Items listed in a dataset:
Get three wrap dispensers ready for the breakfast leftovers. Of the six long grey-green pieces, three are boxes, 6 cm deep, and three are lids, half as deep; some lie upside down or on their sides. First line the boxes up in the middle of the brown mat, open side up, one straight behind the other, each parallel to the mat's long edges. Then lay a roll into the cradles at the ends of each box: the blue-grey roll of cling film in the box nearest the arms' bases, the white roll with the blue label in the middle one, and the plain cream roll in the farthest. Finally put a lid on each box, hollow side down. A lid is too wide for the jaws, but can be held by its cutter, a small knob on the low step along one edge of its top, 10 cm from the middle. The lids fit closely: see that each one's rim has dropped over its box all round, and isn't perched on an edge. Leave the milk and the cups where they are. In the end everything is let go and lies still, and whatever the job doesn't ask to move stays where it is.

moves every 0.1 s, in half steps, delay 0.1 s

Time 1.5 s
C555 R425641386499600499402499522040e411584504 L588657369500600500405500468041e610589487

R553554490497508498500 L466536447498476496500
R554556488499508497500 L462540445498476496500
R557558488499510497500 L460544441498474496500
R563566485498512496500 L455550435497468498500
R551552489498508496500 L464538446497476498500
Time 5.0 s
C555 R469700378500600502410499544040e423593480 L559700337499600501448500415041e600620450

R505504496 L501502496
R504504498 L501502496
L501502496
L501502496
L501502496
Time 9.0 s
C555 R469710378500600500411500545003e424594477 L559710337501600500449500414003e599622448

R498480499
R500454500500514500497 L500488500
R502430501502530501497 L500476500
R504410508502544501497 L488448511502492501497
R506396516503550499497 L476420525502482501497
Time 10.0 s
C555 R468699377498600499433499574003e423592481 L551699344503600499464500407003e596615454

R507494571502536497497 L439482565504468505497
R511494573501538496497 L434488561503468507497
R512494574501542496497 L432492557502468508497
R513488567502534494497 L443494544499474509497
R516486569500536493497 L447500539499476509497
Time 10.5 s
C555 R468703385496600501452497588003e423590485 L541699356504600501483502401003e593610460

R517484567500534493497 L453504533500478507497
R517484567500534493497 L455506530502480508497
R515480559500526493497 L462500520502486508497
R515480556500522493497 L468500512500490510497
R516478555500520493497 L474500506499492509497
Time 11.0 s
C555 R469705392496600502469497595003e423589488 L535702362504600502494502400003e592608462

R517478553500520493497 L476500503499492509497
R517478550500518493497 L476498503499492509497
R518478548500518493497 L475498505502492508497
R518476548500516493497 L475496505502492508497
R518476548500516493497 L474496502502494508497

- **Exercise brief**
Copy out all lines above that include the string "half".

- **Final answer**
Get three wrap dispensers ready for the breakfast leftovers. Of the six long grey-green pieces, three are boxes, 6 cm deep, and three are lids, half as deep; some lie upside down or on their sides. First line the boxes up in the middle of the brown mat, open side up, one straight behind the other, each parallel to the mat's long edges. Then lay a roll into the cradles at the ends of each box: the blue-grey roll of cling film in the box nearest the arms' bases, the white roll with the blue label in the middle one, and the plain cream roll in the farthest. Finally put a lid on each box, hollow side down. A lid is too wide for the jaws, but can be held by its cutter, a small knob on the low step along one edge of its top, 10 cm from the middle. The lids fit closely: see that each one's rim has dropped over its box all round, and isn't perched on an edge. Leave the milk and the cups where they are. In the end everything is let go and lies still, and whatever the job doesn't ask to move stays where it is.
moves every 0.1 s, in half steps, delay 0.1 s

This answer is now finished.